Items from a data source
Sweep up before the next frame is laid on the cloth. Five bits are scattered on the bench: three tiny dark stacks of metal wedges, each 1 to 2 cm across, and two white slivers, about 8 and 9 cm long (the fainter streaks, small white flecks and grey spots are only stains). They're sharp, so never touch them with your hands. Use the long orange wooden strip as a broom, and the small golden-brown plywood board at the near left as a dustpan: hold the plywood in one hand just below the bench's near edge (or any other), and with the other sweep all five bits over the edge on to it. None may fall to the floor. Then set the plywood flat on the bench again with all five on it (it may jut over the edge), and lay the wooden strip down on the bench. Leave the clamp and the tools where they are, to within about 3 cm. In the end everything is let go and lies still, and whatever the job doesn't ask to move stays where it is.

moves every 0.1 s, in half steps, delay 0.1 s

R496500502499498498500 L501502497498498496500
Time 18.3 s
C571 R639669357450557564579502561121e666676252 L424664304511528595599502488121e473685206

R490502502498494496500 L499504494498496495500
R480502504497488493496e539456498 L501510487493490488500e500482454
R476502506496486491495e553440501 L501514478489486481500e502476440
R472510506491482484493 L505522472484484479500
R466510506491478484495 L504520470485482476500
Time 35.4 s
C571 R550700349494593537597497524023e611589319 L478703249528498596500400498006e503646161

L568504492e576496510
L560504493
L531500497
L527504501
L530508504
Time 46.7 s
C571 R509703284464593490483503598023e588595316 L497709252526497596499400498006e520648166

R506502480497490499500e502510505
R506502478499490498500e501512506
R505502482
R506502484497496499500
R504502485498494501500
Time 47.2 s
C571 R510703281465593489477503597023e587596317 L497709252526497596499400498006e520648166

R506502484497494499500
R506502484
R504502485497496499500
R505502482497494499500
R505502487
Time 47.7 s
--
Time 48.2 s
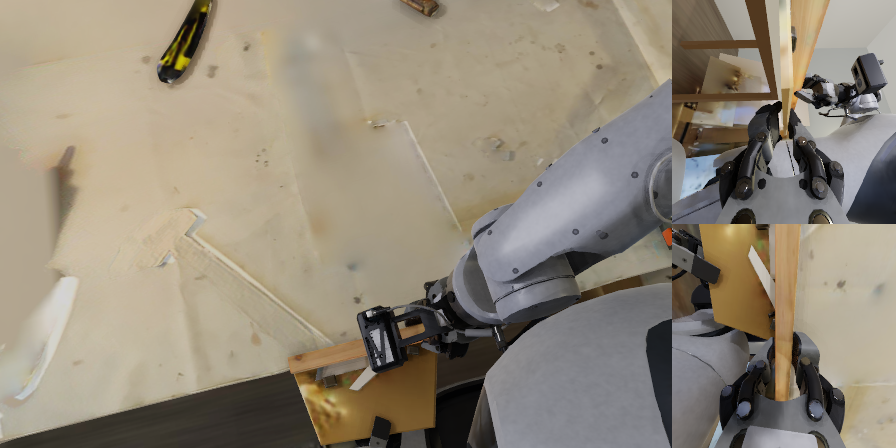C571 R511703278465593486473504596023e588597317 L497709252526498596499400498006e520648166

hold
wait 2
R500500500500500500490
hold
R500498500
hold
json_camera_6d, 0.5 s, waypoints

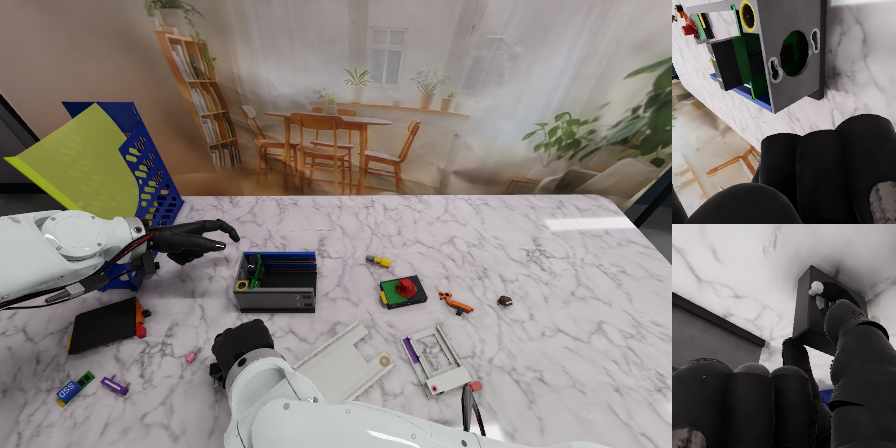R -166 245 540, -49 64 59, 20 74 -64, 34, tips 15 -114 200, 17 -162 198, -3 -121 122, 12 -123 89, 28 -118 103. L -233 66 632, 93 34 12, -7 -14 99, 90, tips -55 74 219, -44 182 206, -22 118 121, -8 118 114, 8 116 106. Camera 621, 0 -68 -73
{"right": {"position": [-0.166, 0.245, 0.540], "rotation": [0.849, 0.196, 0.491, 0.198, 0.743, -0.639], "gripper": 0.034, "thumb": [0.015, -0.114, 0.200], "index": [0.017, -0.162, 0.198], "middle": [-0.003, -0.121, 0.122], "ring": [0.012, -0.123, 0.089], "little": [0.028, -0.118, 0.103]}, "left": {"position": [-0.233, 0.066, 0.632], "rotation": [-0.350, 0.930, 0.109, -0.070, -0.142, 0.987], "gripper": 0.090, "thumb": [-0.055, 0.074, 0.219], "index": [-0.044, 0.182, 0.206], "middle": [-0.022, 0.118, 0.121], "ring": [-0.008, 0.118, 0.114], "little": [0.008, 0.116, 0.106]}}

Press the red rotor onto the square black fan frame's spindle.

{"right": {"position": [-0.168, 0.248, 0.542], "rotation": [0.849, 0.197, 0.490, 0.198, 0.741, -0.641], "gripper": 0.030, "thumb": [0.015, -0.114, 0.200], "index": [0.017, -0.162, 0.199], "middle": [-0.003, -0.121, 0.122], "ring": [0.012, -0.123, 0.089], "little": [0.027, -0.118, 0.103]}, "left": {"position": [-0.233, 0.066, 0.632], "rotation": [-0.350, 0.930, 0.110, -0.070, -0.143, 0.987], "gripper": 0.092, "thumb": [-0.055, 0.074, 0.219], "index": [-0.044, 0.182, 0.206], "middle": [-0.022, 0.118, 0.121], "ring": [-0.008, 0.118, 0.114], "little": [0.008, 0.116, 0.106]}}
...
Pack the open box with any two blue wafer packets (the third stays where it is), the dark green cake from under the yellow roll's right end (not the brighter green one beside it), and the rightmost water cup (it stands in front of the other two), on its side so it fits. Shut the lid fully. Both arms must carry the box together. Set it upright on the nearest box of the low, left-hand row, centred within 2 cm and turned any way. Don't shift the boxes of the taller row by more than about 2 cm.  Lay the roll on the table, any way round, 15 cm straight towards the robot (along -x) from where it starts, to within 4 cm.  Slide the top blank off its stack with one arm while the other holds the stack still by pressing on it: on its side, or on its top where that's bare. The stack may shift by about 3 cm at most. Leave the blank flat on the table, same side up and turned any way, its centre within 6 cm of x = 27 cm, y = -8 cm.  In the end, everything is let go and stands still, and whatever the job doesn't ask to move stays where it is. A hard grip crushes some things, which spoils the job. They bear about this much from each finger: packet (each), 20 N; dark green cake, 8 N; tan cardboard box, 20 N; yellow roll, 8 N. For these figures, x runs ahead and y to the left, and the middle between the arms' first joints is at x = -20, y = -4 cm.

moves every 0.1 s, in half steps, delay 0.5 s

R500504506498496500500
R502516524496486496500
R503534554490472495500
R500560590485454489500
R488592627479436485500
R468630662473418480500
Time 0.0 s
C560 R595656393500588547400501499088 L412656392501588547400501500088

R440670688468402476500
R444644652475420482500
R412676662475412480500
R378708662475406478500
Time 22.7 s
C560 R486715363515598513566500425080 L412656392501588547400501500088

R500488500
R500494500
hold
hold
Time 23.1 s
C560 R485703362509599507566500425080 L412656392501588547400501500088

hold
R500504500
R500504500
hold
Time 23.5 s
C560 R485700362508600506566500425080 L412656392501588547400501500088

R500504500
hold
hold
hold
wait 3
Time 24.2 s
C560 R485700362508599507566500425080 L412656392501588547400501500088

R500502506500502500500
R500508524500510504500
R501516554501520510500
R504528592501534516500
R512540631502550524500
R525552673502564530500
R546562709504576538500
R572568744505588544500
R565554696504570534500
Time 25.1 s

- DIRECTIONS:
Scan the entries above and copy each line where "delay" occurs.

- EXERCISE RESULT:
moves every 0.1 s, in half steps, delay 0.1 s
moves every 0.1 s, in half steps, delay 0.5 s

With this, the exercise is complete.